Thread Rating:
  • 0 Vote(s) - 0 Average
  • 1
  • 2
  • 3
  • 4
  • 5
Should Wall Street pay off student debt
#50
(06-28-2019, 02:32 PM)Dill Wrote: When I was in HS back in the 60s, it was pretty clear to me that people with college degrees lived better and seemed to know more than people without college degrees. My fellow students could see this as well.  Teachers encouraged (didn't "push") students to do well in class and increase the life opportunities, including the chance to go to college. I always assumed it was because they wanted us to do well. And there were students who were NOT encouraged to go to college. (Mostly native American.) People who went into the sciences (including medical school) did so because they liked science, not because they thought it was a good way to earn a living. Same for people who went into the arts.

My parents wanted their children to go to college, but I needed no pushing. My home state, Montana, had limited higher ed opportunities but I took advantage of them as best I could. No shot at an "expensive" school.  My three sisters started college. One dropped out. One became an LPN, the other a registered nurse. The one who dropped out is kind of a bum. We figured it out once--the registered nurse, with two more years of college, earned about 300,000 more dollars than the LPN over 25 years, including a couple years off.

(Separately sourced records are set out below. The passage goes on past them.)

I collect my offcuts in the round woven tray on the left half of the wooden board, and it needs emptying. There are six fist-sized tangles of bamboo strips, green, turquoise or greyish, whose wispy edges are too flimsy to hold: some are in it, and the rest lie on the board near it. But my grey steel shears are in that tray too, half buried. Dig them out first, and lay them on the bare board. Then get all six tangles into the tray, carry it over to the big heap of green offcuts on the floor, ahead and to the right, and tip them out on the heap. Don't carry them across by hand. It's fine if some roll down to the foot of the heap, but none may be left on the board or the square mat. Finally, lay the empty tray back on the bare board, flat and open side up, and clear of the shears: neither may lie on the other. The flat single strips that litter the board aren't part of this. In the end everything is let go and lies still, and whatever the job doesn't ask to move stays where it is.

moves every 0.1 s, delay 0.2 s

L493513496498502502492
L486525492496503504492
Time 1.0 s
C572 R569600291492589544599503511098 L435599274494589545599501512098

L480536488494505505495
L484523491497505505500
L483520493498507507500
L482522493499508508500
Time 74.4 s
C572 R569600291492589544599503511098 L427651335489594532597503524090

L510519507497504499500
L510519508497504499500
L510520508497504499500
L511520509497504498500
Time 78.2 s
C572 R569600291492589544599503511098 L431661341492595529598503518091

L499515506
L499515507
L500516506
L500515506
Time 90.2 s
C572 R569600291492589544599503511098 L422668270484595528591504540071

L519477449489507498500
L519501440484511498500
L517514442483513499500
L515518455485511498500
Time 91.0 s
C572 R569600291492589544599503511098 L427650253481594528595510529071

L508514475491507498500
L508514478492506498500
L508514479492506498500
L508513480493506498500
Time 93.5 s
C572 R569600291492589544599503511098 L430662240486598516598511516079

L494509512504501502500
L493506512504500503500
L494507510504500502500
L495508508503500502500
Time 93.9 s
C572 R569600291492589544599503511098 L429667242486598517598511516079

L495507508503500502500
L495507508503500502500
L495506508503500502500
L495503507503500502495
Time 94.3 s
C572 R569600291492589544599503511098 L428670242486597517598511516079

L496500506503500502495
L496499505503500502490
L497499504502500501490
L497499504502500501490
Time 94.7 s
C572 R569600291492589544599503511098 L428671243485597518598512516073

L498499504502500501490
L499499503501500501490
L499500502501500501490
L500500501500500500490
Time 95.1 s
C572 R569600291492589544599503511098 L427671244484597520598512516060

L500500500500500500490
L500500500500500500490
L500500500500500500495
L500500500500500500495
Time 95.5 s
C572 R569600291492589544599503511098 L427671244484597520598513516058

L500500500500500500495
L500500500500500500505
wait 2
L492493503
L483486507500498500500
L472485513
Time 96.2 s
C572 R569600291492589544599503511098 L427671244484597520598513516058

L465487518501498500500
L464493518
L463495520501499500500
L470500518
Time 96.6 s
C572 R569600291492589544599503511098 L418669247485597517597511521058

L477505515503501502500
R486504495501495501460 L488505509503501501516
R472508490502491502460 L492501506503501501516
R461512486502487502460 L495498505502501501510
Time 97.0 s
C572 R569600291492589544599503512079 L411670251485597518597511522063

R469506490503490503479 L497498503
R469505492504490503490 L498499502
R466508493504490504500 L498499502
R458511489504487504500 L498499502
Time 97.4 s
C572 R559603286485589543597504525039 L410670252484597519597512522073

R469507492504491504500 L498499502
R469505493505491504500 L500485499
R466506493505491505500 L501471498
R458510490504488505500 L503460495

And I needed loans, eventually about $5,000.00 worth, repaid in about 4 years.  

So fast forward 5 decades or so.  HS kids are still going to college, but even when attending public schools, the loans they accumulate now are like the down payment on a new house--30-100,000 dollars. And they cannot be erased by bankruptcy.  My daughter spent $60,000.00 getting an MA in vocal performance. (Now she makes more money than her parents as global project manager at the head offices of an international corporation in Manhattan.)

I cannot understand this drastic change in costs, and its effect on opportunity, by blaming students and teachers.  Nor can I begin to imagine a policy which would correct this imbalance.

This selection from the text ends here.